L’estetica verrà messa al servizio della politica, le monete vedono Augusto che si rivolge all’esercito nella battaglia di Azio per la pace, nella seconda Ottaviano guida l’esercito sotto Venere e nella terza si festeggia il vincitore. Antonio intanto si immedesimava nella figura di Dioniso, vero simbolo di lussuria, questo fu un punto a suo sfavore perché gli anziani ricordavano come il re Mitridate aveva minacciato Roma presentandosi come nuovo Dioniso. Si accusava Antonio di essere succube di Cleopatra.
Le immagini di Antonio o meglio Eracle si diffusero; ricordiamo Eracle innamorato di Onfale e dedito al suo servizio che compare su alcuni stampi per vasi aretini. Ma nonostante la campagna di diffamazione Antonio aveva i suoi sostenitori. In vari rilievi compare la figura di Dioniso e il suo corteo orgiastico mentre Apollo è sempre raffigurato come purificatore, questo elemento fa sì che Augusto ne tragga vantaggio. L’estetica diventa una morale.
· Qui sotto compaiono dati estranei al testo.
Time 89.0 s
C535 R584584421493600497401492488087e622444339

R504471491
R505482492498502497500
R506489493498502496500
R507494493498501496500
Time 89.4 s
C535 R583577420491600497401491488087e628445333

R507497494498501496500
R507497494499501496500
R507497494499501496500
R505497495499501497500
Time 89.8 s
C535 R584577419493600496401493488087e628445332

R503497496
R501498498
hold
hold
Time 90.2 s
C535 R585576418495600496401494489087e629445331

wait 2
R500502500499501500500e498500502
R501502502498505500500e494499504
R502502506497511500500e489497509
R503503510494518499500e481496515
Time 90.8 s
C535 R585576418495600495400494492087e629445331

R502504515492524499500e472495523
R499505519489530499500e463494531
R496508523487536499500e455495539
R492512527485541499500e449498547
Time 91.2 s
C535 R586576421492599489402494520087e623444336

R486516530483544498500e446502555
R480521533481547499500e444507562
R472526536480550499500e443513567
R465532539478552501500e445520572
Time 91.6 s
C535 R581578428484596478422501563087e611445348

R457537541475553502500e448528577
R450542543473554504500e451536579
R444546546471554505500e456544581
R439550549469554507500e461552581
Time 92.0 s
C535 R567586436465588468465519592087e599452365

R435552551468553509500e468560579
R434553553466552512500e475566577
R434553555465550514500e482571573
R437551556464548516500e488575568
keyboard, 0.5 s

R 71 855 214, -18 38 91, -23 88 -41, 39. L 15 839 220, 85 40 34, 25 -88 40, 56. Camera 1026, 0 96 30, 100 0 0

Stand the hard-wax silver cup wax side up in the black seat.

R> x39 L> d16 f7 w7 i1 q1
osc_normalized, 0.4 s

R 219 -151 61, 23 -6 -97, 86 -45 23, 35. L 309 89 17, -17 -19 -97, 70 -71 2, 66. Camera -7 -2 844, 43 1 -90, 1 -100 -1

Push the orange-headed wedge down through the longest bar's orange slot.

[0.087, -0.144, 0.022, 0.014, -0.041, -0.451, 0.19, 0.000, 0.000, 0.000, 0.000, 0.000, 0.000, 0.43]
Ottaviano in questi anni promuove l’edilizia con il tempio di Apollo e il Mausoleo nel Campo Marzio. Prima di allora solo Cesare e pochi altri avevano eretto monumenti, Cesare restaura il tempio di Quirino. Munazio Planco ricostruisce il tempio di Saturno nel foro. Gaio Sosio il tempio di Apollo in Circo, Gaio Domizio Calvino fa restaurare la Regia del foro, Lucio Cornificio il tempio di Diana sull’Aventino.
Il tempio di Apollo sul Palatino dominava il circo massimo per la sua grandiosità e ricchezza. Gaio Sosio fa costruire il tempio di Apollo in Circo per avere la grazia di Augusto visto che nella battaglia di Azio stava con Antonio e poi con Augusto. In questo periodo abbiamo una varietà di stili, in letteratura, arte e retorica. Un esempio ecclettico sono i monumenta Asinii Pollionis. Pollonio era un console che narra le cronache di Ottaviano e fece restaurare l’Atrium Libertatis ai piedi del Campidoglio e tra queste le biblioteche. Augusto per superarlo farà costruire nel santuario di Apollo la biblioteca greco latina.
Agrippa rivestì un ruolo importante per l’edilizia, fu inoltre promotore della sistemazione dell’approvvigionamento idrico e portò i ludi pubblici a 59 giorni, il circo massimo fu allestito per le corse con i cavalli. Dopo la morte di Cesare Augusto eredita una serie di edifici incompiuti, ma vuole procedere con calma, prima tempio Apollo poi Mausoleo. Mausoleo era segno di potere del committente. Per dimensioni ricorda Mausoleo re della Caria. Con due blocchi concentrici rivestiti di terra e vegetazione, era situato tra Tevere e via Flaminia. Era largo 87 metri alto 40. Di sopra il grande colosso con Augusto. Ai lati due obelischi provenienti dalla battaglia di Egitto. Augusto non voleva essere un monarca ma molto di più.